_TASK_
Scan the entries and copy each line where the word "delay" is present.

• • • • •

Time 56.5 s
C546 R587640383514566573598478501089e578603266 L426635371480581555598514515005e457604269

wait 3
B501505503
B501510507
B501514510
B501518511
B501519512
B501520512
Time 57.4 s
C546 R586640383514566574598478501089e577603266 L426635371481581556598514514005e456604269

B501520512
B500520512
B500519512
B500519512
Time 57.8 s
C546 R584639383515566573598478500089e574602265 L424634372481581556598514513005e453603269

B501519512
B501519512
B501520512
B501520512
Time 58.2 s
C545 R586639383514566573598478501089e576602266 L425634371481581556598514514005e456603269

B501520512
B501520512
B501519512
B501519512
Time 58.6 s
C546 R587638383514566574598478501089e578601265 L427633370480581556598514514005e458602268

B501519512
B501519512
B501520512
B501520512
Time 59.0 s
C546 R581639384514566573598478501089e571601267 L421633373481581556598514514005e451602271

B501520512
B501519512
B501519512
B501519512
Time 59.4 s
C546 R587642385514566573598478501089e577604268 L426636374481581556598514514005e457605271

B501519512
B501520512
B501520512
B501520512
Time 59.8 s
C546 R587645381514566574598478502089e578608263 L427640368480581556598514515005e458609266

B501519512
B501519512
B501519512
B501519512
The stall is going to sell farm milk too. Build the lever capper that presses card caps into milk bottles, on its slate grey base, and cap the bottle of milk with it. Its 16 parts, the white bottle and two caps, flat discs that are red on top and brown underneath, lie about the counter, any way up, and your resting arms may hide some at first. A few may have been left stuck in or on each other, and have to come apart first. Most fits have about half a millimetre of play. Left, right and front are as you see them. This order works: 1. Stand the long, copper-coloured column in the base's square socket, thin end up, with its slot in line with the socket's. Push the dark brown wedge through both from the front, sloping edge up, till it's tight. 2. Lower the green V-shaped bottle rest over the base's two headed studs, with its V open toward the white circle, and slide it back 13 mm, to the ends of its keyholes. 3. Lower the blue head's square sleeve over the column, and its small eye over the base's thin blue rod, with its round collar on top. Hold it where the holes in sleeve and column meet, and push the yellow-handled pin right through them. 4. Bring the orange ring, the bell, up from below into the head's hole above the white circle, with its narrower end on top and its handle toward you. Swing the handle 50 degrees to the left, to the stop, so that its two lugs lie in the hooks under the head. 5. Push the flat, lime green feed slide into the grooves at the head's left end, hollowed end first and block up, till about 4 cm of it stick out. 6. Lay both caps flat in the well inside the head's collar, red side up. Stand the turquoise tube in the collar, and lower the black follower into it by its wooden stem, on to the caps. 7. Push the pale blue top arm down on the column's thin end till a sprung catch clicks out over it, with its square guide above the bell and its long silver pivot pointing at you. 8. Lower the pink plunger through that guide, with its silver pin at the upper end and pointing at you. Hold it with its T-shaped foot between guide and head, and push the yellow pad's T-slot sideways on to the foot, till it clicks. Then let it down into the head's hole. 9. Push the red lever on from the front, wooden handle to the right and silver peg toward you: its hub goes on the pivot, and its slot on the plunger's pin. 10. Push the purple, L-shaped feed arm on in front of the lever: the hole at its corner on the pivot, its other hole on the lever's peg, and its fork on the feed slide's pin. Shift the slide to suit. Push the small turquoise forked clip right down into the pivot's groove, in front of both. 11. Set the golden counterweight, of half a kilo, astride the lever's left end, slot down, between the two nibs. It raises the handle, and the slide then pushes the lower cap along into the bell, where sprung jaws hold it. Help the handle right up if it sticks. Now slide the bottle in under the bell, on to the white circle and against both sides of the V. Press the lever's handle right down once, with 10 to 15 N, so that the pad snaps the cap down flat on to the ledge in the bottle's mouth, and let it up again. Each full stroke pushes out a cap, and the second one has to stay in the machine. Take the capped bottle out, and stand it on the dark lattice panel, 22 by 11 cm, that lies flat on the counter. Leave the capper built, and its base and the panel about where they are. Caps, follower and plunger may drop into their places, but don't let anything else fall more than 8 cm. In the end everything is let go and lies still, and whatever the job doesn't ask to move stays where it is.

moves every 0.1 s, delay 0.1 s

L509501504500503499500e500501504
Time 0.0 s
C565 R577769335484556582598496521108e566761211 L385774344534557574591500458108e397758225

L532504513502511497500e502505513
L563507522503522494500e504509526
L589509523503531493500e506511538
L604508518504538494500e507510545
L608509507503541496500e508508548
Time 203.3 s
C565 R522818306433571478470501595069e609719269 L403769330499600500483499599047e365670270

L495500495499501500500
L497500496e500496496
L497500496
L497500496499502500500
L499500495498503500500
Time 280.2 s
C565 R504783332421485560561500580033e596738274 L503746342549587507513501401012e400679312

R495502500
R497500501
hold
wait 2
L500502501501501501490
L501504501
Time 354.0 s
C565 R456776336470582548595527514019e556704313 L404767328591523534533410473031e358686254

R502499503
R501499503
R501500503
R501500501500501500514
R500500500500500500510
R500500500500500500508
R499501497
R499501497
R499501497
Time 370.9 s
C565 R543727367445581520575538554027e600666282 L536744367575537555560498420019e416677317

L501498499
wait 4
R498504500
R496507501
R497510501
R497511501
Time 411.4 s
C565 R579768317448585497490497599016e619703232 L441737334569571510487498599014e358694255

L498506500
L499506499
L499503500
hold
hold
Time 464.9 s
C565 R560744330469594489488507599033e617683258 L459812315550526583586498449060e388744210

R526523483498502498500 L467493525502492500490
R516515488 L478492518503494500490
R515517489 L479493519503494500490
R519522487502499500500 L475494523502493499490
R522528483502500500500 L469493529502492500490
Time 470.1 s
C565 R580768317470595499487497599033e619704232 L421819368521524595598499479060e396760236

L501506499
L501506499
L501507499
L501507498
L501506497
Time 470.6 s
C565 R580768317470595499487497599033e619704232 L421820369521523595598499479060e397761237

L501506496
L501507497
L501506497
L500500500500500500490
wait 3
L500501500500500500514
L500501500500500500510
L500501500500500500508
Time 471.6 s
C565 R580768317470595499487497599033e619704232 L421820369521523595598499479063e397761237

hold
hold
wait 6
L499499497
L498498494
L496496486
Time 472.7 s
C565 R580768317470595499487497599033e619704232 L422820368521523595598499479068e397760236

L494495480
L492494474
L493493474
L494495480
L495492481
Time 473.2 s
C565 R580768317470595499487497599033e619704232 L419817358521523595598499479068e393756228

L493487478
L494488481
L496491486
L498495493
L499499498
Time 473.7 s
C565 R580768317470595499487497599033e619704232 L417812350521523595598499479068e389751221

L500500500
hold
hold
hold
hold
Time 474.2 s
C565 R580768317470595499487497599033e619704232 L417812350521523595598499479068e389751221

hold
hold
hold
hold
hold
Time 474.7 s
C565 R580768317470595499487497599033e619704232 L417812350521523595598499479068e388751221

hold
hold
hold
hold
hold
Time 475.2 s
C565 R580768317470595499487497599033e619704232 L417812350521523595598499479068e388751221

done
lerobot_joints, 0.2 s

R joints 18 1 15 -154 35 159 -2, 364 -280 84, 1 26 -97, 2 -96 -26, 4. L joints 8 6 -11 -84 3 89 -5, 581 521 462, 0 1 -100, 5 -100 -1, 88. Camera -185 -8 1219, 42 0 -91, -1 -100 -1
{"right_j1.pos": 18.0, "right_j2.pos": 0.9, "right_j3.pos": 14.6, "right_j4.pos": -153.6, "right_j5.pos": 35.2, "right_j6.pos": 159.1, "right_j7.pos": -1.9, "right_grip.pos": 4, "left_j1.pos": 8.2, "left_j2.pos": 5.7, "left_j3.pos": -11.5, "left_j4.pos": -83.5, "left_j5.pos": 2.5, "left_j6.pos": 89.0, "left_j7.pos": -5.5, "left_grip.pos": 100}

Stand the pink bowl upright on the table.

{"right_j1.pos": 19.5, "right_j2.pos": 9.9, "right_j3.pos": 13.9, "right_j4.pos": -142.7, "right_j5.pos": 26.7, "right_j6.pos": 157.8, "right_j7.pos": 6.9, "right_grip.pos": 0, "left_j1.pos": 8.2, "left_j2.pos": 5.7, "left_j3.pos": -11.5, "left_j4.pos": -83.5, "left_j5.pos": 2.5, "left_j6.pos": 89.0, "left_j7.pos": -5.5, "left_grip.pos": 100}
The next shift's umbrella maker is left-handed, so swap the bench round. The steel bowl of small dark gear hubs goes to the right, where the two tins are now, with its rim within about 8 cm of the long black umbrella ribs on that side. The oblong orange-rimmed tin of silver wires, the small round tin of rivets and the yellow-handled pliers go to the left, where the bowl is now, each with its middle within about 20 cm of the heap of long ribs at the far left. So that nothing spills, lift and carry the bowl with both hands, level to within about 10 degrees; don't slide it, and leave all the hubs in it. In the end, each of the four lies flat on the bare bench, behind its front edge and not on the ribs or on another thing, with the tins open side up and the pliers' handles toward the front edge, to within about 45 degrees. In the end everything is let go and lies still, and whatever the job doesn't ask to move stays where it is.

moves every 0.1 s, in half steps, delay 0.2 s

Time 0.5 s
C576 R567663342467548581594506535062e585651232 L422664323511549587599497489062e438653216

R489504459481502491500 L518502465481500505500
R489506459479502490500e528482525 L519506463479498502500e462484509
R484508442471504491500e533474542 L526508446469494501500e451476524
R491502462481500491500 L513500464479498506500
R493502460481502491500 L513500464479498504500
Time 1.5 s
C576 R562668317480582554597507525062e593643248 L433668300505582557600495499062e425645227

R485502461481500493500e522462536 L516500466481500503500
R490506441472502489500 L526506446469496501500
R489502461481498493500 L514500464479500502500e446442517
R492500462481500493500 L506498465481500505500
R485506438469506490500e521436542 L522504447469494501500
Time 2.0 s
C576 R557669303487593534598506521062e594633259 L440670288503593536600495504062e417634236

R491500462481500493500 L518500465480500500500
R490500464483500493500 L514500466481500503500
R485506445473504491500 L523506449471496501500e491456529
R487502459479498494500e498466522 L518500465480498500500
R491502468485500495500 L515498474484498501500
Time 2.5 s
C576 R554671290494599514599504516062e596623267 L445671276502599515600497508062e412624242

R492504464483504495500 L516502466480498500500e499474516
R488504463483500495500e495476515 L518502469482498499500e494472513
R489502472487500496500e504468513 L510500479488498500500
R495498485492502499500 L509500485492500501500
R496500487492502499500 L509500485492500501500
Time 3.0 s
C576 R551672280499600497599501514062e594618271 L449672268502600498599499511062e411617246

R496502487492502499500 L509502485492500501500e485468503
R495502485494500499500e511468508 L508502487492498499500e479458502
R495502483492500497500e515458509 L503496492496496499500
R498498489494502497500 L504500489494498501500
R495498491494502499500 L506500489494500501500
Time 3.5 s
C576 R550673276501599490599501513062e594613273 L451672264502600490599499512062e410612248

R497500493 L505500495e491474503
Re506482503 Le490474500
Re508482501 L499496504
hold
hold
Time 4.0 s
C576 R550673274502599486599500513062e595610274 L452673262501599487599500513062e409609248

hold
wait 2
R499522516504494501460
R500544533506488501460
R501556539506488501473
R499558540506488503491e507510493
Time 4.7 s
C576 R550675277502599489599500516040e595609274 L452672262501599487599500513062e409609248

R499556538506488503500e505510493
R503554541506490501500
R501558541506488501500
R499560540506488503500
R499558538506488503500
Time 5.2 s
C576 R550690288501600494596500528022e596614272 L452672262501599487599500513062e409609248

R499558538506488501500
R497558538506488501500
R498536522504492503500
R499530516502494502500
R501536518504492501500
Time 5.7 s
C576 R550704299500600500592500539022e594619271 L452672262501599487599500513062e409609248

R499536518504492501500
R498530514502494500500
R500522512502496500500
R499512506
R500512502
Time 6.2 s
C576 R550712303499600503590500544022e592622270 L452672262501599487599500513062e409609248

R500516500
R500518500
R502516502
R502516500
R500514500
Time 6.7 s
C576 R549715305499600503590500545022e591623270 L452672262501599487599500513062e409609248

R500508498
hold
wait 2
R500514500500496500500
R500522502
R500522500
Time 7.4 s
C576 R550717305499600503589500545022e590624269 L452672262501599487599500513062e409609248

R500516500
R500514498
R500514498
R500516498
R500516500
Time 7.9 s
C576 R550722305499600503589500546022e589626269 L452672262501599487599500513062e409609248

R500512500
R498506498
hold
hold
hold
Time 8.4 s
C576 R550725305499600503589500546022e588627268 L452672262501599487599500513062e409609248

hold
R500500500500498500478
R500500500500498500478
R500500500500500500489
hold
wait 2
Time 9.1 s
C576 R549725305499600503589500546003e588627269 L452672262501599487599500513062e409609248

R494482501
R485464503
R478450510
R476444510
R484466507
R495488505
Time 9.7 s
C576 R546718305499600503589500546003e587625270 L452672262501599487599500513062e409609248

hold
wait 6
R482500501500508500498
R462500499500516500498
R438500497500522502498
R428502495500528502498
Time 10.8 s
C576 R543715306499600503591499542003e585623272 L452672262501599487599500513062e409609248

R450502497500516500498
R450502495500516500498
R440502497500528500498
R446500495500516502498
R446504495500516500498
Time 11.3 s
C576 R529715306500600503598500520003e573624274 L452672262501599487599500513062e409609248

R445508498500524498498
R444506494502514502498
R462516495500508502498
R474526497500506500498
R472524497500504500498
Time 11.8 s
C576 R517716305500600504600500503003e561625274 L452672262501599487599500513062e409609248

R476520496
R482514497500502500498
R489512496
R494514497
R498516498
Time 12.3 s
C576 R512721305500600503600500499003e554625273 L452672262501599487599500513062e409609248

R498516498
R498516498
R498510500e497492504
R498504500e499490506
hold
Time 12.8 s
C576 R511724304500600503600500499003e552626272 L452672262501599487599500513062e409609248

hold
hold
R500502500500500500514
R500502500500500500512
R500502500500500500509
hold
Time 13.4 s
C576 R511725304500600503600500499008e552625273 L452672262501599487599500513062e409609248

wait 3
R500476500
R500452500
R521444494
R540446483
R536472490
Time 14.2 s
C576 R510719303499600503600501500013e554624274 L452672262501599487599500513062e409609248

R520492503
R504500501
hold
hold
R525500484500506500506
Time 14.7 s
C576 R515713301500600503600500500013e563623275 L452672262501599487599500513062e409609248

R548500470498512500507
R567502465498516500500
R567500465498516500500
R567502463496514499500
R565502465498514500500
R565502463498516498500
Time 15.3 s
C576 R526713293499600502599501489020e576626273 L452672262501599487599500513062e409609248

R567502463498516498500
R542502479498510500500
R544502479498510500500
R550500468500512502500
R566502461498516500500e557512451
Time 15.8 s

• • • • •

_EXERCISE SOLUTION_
moves every 0.1 s, delay 0.1 s
moves every 0.1 s, in half steps, delay 0.2 s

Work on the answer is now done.